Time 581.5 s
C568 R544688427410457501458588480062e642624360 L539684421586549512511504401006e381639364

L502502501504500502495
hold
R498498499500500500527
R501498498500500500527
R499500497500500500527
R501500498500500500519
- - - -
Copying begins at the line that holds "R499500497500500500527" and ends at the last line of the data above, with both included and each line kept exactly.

R499500497500500500527
R501500498500500500519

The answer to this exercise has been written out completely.